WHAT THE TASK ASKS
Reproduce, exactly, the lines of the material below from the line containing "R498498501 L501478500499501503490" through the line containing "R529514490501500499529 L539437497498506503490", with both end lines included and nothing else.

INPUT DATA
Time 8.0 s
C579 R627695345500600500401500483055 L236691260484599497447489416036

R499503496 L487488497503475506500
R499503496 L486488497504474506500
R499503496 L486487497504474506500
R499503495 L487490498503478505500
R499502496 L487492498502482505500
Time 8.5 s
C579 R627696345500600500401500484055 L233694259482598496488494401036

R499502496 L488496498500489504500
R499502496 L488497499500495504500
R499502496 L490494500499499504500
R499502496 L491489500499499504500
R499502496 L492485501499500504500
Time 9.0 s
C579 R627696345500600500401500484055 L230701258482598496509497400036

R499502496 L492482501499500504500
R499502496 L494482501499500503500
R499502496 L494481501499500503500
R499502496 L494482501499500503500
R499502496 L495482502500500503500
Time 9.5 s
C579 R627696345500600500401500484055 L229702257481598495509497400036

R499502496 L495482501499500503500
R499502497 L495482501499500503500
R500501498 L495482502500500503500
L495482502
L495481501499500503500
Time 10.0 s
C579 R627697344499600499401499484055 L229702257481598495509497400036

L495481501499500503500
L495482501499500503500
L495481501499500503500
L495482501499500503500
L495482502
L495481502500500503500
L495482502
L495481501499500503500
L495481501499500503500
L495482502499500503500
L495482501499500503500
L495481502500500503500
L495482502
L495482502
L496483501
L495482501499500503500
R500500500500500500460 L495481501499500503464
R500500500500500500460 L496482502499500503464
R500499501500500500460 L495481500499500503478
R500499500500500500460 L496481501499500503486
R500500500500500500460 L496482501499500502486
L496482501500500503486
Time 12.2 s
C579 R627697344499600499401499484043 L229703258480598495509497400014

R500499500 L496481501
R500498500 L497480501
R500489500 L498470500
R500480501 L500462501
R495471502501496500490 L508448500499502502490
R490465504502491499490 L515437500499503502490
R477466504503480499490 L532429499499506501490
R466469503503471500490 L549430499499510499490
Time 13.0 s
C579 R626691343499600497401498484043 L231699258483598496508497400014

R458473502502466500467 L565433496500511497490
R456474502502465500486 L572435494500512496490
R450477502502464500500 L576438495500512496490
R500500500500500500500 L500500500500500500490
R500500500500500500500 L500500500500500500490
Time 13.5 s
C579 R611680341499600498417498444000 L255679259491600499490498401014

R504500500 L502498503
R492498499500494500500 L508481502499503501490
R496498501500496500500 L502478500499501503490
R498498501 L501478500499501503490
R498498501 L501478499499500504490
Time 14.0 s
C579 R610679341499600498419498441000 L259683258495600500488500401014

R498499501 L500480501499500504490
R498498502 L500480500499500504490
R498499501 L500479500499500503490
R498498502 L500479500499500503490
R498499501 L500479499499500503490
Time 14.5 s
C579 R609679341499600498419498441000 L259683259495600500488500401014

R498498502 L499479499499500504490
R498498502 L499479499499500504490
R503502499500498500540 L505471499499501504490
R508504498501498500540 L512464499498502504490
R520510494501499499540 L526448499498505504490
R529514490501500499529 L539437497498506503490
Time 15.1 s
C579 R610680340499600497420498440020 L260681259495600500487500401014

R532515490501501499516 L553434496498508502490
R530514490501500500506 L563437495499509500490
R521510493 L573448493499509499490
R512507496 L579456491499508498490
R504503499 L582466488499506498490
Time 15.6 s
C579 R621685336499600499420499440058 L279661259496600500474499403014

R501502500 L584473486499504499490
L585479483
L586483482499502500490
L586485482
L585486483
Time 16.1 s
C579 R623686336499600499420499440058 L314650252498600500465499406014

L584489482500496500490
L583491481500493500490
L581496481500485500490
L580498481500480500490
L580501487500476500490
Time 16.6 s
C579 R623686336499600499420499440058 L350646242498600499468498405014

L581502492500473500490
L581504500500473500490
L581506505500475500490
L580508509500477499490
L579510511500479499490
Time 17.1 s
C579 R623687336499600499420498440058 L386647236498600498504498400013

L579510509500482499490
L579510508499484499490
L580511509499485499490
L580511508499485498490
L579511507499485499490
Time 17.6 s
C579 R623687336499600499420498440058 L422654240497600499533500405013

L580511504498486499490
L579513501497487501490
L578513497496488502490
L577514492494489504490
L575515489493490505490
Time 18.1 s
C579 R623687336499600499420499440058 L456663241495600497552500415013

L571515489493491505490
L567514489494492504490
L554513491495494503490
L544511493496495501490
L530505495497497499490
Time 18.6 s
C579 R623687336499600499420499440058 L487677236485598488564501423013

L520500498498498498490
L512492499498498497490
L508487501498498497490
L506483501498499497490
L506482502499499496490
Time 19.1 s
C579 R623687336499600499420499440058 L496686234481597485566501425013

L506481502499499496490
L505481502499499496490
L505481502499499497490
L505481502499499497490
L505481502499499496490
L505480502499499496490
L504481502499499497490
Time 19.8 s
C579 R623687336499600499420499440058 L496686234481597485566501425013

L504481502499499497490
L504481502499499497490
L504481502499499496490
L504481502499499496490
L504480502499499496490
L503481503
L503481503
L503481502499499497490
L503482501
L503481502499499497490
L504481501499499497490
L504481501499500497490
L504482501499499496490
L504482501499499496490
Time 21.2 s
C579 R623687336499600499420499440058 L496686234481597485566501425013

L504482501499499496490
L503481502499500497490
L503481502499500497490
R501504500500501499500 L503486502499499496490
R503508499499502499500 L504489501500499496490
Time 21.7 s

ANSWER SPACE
R498498501 L501478500499501503490
R498498501 L501478499499500504490
Time 14.0 s
C579 R610679341499600498419498441000 L259683258495600500488500401014

R498499501 L500480501499500504490
R498498502 L500480500499500504490
R498499501 L500479500499500503490
R498498502 L500479500499500503490
R498499501 L500479499499500503490
Time 14.5 s
C579 R609679341499600498419498441000 L259683259495600500488500401014

R498498502 L499479499499500504490
R498498502 L499479499499500504490
R503502499500498500540 L505471499499501504490
R508504498501498500540 L512464499498502504490
R520510494501499499540 L526448499498505504490
R529514490501500499529 L539437497498506503490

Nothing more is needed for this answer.